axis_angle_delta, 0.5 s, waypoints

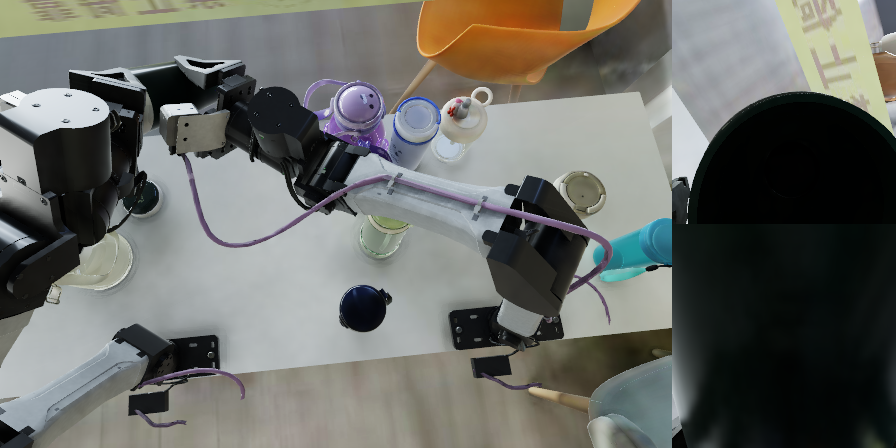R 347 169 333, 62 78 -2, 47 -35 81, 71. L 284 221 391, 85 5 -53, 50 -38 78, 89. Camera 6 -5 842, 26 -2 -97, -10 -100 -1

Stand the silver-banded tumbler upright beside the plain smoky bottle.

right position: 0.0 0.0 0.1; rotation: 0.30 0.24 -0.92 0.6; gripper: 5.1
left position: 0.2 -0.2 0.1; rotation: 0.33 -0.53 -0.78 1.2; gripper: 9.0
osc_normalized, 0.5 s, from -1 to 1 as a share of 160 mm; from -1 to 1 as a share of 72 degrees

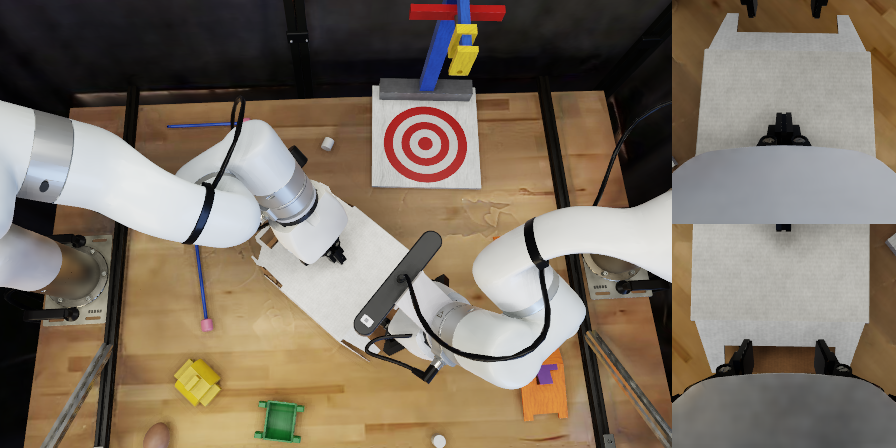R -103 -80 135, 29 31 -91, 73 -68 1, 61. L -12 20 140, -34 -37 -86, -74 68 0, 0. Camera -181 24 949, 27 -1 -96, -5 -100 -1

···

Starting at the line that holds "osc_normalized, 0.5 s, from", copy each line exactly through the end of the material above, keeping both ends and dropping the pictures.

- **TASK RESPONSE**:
osc_normalized, 0.5 s, from -1 to 1 as a share of 160 mm; from -1 to 1 as a share of 72 degrees

R -103 -80 135, 29 31 -91, 73 -68 1, 61. L -12 20 140, -34 -37 -86, -74 68 0, 0. Camera -181 24 949, 27 -1 -96, -5 -100 -1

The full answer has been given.